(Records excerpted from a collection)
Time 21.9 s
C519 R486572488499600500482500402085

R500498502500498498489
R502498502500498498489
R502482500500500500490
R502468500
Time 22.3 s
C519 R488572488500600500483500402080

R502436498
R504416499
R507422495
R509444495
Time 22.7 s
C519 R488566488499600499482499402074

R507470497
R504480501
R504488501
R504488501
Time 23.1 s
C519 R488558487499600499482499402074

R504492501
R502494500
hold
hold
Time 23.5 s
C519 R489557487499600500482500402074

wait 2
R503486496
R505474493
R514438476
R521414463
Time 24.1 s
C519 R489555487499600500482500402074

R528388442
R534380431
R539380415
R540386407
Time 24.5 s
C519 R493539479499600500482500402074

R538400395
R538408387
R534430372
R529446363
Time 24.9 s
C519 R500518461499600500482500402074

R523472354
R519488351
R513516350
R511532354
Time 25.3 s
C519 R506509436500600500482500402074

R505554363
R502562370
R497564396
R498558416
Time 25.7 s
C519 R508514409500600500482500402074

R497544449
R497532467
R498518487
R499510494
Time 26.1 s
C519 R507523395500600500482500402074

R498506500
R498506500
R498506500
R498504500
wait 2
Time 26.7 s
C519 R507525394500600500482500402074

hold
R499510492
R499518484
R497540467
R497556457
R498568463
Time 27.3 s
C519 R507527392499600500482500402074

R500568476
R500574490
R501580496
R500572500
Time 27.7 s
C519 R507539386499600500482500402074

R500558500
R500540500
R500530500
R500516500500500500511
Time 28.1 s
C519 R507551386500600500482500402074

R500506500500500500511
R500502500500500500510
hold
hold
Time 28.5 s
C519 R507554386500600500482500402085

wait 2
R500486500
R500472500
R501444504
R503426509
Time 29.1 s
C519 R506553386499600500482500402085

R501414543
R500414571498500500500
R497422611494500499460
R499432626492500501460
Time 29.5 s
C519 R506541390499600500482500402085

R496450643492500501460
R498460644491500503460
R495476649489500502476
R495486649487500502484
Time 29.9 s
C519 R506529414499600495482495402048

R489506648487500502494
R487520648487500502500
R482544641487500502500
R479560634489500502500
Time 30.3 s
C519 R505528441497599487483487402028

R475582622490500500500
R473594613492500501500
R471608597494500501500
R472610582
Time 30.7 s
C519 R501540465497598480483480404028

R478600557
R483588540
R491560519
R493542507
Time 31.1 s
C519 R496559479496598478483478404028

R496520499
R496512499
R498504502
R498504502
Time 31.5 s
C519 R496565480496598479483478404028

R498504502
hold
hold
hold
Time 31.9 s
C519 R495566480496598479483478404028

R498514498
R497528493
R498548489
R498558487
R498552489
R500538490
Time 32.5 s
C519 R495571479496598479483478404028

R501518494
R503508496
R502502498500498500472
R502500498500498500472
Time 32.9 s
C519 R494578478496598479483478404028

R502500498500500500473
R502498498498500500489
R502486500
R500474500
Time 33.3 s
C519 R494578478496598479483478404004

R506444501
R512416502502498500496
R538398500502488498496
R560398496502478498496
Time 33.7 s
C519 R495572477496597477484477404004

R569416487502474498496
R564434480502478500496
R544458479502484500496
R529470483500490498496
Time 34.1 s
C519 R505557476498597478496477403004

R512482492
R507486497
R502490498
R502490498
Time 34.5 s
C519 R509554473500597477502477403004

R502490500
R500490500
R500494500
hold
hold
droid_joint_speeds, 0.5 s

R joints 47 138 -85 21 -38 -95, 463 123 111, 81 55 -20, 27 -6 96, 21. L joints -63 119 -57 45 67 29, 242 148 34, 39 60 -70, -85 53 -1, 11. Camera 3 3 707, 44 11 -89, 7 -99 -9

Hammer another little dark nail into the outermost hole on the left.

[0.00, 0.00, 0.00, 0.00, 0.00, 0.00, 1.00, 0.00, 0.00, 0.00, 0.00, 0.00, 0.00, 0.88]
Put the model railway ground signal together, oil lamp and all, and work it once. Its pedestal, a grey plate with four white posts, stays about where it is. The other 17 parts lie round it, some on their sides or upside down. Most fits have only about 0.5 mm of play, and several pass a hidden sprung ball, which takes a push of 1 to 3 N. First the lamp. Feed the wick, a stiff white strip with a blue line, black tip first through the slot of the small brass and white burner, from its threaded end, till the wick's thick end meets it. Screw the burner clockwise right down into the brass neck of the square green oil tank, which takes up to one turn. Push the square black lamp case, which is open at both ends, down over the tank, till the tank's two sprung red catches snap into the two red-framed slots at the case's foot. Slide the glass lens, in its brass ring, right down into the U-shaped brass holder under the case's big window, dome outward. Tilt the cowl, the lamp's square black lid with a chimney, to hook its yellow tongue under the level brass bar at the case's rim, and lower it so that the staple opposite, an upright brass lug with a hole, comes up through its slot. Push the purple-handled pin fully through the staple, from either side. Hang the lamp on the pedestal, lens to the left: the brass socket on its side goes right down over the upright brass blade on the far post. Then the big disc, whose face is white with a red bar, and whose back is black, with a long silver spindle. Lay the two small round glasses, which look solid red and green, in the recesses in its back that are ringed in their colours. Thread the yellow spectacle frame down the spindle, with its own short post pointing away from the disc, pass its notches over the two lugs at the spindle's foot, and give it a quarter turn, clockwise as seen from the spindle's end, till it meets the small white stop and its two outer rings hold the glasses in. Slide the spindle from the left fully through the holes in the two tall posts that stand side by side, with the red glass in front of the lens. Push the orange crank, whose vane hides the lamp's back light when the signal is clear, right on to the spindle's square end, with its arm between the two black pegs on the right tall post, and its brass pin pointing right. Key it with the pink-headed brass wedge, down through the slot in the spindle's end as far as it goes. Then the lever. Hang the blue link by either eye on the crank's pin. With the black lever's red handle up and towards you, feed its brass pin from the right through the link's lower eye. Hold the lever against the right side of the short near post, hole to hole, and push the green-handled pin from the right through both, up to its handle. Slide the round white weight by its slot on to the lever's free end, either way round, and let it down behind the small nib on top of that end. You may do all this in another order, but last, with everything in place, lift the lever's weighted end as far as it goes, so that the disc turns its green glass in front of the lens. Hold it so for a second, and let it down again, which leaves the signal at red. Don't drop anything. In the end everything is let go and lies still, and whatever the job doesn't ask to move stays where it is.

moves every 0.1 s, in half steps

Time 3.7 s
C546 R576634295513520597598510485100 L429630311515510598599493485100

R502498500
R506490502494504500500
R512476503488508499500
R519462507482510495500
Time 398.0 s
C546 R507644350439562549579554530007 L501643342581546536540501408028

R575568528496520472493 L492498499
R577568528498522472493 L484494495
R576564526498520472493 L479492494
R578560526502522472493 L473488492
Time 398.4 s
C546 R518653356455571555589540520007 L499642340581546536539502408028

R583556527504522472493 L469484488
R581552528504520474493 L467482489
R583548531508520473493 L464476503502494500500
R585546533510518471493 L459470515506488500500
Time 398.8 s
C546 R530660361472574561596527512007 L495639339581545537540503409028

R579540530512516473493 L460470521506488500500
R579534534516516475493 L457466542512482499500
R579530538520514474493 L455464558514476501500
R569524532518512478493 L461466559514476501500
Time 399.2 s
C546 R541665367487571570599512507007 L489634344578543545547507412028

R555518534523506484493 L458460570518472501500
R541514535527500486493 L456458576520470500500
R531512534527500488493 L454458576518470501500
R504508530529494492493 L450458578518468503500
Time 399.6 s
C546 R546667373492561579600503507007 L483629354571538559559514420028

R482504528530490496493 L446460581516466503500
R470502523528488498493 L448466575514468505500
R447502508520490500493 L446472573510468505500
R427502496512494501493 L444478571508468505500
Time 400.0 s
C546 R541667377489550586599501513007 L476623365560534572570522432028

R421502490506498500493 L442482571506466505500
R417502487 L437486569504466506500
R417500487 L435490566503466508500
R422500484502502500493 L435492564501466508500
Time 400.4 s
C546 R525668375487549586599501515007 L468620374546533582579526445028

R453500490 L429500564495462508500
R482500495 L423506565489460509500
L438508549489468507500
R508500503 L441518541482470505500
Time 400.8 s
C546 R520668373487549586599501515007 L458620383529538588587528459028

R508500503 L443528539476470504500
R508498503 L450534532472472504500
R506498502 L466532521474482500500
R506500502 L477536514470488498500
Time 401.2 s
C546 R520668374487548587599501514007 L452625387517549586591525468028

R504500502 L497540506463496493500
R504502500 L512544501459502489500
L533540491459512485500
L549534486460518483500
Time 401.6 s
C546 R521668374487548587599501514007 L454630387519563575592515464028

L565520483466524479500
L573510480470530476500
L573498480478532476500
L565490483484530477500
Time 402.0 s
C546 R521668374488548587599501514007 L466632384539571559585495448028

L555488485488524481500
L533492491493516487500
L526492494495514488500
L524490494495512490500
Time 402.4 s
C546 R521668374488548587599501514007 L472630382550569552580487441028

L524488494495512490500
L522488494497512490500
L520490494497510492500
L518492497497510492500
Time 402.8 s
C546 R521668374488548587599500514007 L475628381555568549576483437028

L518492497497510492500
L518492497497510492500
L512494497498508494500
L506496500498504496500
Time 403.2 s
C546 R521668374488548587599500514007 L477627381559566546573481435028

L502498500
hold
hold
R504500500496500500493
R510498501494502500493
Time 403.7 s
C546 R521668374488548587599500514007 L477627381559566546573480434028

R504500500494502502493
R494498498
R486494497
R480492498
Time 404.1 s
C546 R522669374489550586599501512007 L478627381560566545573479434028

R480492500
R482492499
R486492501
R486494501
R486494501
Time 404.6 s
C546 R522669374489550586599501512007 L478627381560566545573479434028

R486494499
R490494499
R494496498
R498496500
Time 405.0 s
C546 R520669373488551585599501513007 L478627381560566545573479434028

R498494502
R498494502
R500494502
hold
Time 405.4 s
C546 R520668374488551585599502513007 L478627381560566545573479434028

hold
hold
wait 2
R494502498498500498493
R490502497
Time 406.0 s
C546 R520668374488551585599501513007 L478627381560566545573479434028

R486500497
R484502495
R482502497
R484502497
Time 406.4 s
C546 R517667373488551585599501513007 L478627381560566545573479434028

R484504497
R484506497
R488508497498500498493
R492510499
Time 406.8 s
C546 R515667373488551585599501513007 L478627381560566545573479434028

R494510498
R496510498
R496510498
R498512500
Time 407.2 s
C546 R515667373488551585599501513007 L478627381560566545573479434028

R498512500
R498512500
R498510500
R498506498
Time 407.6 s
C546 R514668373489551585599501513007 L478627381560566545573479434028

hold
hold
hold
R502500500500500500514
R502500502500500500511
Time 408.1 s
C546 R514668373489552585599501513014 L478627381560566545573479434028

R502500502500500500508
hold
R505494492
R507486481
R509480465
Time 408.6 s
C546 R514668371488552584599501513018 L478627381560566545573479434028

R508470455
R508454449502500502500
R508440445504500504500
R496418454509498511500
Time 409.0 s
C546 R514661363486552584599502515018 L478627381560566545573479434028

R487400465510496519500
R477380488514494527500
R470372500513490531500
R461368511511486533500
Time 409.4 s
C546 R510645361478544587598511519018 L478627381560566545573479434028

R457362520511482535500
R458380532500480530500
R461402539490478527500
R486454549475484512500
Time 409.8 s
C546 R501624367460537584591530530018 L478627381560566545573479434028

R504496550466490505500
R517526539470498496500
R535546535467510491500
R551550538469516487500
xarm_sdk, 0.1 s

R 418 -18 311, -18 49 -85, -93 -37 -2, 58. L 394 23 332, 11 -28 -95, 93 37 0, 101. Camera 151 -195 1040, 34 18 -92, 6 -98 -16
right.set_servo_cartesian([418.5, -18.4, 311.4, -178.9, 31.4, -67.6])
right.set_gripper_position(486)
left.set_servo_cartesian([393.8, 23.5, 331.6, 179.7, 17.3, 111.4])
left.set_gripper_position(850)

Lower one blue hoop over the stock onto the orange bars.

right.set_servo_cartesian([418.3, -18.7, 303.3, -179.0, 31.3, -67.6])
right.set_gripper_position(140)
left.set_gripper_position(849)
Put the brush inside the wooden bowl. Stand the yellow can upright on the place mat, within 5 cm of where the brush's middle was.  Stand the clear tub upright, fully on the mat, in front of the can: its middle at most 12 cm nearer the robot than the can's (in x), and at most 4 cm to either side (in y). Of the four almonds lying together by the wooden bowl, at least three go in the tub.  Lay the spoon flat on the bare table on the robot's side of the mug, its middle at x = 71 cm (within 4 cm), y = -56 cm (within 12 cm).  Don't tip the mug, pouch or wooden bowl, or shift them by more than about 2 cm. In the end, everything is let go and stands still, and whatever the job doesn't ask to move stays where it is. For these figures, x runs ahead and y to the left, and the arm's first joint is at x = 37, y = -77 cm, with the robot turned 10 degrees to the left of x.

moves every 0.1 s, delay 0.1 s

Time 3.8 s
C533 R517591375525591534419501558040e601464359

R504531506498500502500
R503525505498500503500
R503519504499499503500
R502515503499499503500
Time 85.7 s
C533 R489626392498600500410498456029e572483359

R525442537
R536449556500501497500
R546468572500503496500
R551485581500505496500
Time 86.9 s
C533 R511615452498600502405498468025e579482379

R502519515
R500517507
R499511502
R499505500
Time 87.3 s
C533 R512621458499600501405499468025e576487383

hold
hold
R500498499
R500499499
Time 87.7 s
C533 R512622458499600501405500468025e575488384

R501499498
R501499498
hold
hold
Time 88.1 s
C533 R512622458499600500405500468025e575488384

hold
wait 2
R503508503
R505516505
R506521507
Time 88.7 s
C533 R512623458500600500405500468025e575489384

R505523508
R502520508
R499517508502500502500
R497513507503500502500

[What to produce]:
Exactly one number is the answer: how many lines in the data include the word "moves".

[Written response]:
2